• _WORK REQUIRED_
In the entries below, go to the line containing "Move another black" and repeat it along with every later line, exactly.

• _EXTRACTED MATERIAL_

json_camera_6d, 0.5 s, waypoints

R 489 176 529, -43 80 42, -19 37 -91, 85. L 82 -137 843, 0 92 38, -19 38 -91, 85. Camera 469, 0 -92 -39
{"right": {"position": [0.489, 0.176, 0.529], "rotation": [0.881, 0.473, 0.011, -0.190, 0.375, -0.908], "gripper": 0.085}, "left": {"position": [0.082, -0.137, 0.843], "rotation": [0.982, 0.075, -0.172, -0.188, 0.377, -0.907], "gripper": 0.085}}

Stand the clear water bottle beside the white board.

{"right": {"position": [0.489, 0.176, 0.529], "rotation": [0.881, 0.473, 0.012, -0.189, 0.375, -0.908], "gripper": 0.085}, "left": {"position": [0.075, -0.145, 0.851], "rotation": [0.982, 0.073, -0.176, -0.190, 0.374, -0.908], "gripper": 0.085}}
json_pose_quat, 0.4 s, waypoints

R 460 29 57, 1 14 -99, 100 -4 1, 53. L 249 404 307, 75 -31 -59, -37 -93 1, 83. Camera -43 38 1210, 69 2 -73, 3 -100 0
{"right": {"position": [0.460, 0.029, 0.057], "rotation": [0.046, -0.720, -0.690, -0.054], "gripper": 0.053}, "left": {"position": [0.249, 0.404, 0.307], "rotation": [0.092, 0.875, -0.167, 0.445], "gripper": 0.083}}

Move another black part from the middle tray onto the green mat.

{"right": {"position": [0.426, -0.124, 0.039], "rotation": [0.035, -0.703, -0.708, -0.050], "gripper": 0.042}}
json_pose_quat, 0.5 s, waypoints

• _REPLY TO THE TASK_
Move another black part from the middle tray onto the green mat.

{"right": {"position": [0.426, -0.124, 0.039], "rotation": [0.035, -0.703, -0.708, -0.050], "gripper": 0.042}}
json_pose_quat, 0.5 s, waypoints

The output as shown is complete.